Doctor pushes screenings to combat postpartum depression
A call is being made for obstetricians to conduct proper screenings for expectant mothers in order to mitigate against the effects of postpartum depression (PPD).
Dr Leslie Meade, obstetrician/ gynaecologist, was among a group of professionals and mothers interviewed recently by The Gleaner on the issue of PPD.
Meade defined PPD as the period when a mother develops a series of psychological problems after giving birth. He noted that it is a fairly common issue among women, but it is not often spoken about openly.
"It (PPD) is really one part of a course of diseases, so you can have postpartum blues, postpartum depression, or postpartum psychosis. Almost every mother may have some level of postpartum blues; depression tends to occur in about 15 per cent of mothers; while less than one per cent might have postpartum psychosis. It's fairly common," Meade told The Gleaner.
"We do see those mothers who will have tendencies to harm their children, but we tend to see it with those who have the psychosis. You can have, in some level of depression, especially for those mothers who had depressive symptoms before or bipolar disorders, real problems developing during and after pregnancy," he said.

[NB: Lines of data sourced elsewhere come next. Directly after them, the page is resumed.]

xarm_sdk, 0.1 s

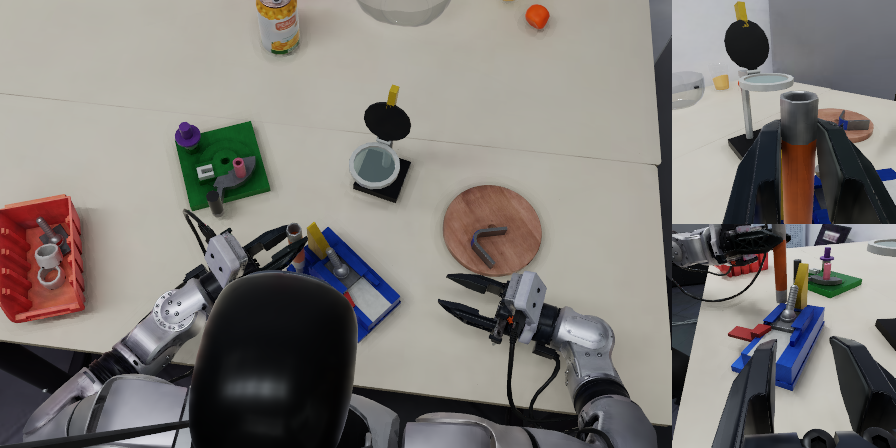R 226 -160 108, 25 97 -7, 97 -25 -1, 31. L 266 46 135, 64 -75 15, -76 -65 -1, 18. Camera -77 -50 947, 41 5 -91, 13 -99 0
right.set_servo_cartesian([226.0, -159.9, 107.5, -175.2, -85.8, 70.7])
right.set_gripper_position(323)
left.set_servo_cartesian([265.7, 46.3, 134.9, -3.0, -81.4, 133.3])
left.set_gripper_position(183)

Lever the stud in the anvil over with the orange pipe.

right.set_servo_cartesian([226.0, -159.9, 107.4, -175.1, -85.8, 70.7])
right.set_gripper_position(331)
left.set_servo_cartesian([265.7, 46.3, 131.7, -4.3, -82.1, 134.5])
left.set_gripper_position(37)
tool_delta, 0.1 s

He said that the ideal solution is for mothers to be treated whether by psychotherapy, medication, or a combination of both. Meade also said that sleep deprivation is a big factor that contributes to the psychological problem.

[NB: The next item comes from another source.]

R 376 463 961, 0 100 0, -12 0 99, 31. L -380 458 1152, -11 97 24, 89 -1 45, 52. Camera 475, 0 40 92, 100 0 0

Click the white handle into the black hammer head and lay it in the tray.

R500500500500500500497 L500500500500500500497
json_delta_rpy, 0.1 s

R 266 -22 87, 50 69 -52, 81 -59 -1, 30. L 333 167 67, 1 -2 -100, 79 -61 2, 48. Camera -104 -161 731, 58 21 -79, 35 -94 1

"One of the things that is important for all obstetricians to do is to be vigilant and screen their mothers. Take a proper history so you know whether or not they have had any history of depression or psychosis. Those persons are the ones at greatest risk for developing postpartum depression. We find that those who have family support or spousal support or general social support tend to do better. So that is important."

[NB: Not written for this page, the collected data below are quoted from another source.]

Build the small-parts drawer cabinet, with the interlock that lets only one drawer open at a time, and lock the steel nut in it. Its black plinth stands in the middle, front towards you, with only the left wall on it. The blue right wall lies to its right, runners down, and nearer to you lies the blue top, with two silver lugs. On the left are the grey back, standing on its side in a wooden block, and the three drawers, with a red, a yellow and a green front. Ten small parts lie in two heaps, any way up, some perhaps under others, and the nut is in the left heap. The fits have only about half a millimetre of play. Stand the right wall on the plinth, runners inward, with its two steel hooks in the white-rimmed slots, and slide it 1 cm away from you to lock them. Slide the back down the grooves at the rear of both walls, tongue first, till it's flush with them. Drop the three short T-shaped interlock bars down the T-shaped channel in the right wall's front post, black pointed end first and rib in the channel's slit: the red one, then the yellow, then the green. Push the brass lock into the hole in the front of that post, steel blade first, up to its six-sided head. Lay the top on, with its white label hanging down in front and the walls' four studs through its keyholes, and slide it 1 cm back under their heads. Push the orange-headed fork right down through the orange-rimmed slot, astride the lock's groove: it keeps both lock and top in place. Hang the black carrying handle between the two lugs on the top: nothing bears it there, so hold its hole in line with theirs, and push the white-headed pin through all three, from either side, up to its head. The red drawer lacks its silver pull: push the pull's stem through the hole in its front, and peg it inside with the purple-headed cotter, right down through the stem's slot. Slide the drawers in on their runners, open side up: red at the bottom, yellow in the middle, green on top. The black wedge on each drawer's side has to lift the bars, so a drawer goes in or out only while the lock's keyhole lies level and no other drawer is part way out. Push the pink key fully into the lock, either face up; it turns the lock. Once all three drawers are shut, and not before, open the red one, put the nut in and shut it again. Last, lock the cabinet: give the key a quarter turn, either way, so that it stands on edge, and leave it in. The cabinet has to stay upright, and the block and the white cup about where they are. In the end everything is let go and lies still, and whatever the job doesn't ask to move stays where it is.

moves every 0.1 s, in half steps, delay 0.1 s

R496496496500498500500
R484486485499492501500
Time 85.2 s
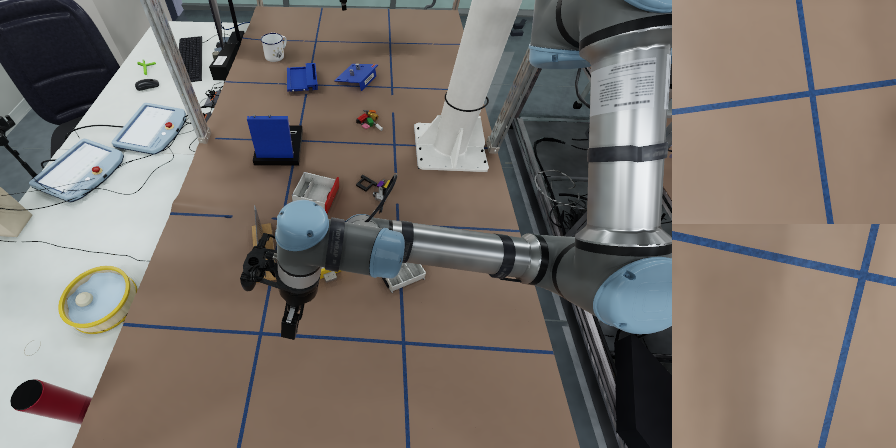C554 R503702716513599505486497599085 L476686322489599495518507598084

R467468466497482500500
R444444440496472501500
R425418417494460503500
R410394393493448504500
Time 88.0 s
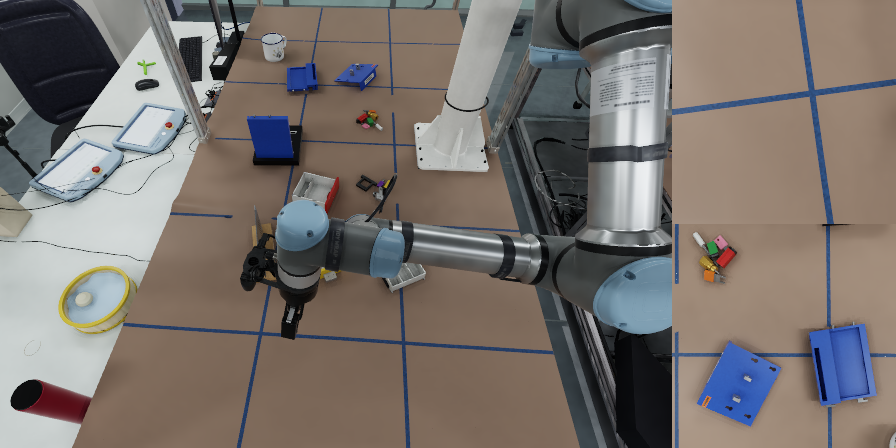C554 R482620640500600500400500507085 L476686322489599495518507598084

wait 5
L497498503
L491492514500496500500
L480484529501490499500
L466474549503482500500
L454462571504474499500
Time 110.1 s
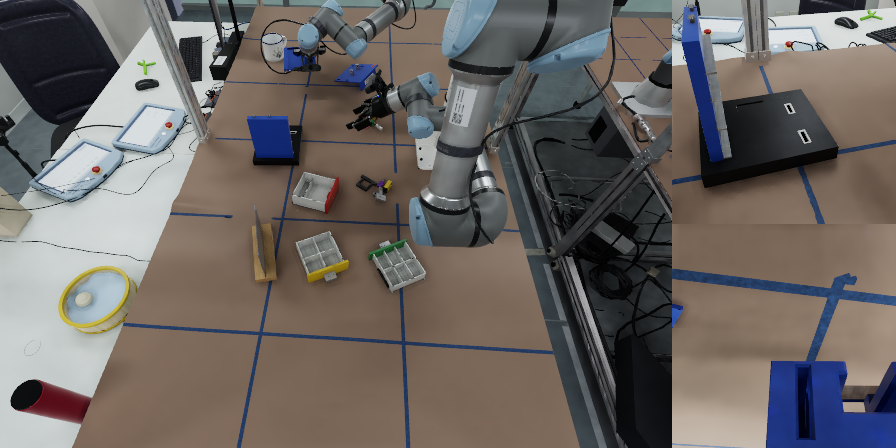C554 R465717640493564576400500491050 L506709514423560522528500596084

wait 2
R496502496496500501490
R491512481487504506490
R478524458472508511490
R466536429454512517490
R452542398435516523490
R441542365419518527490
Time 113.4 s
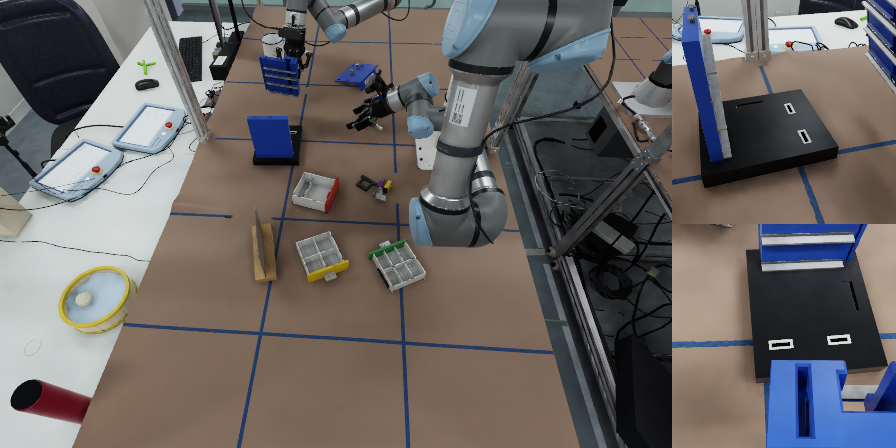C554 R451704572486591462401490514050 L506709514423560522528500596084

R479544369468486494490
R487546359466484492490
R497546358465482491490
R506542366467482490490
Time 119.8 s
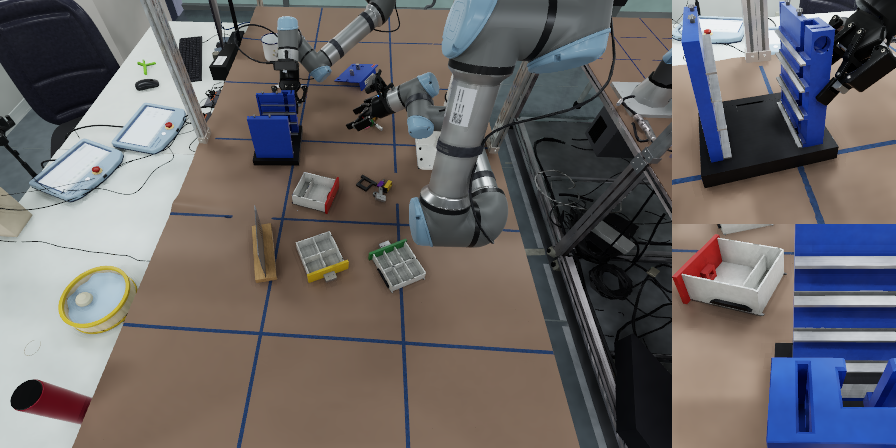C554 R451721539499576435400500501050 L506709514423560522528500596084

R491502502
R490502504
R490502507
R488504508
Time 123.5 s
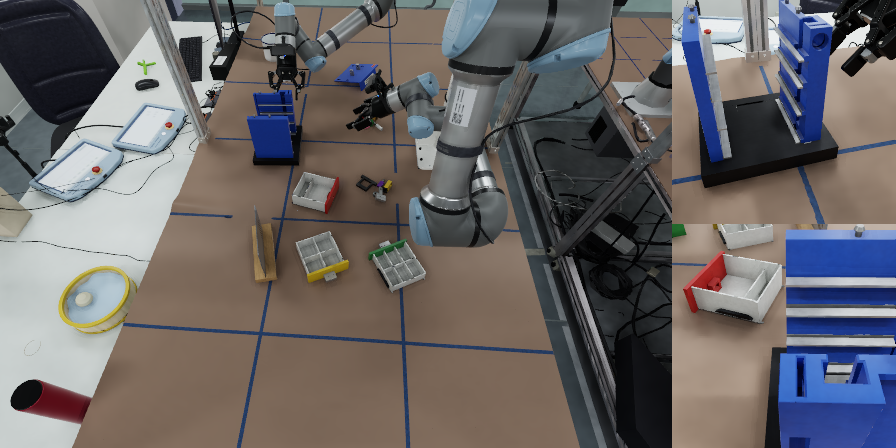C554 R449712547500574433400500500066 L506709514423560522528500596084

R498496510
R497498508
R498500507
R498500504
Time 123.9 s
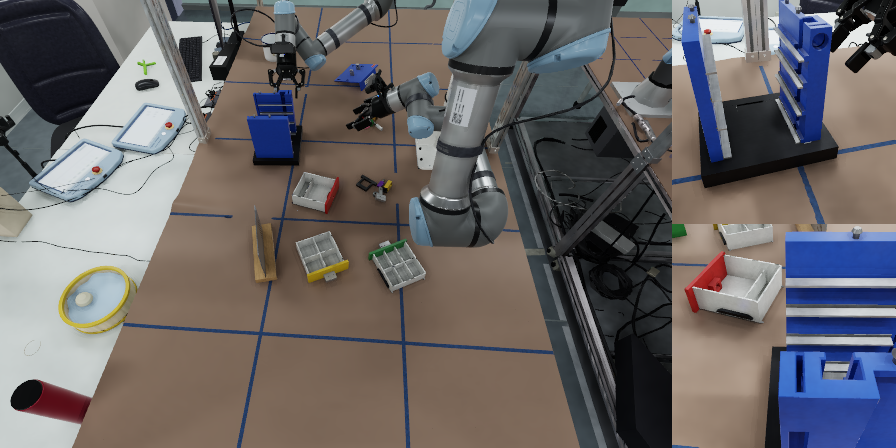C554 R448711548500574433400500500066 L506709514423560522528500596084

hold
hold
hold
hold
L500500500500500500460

Asked about cases he has come across over the years, he said, "I have only had one occasion where a father called me. He was very concerned because he recognised that the mother was very agitated even with the baby, and he called me to intervene.
"Some years ago also, I had another patient who was having difficulty coping. In fact, she had reached to the stage of psychosis, where she was hearing voices and started to have hallucinations. She was feeling things crawling and seeing things. Luckily, at the time, I was at the university hospital, so we had all the disciplines available at one spot, and so we were able to call them in and it was resolved."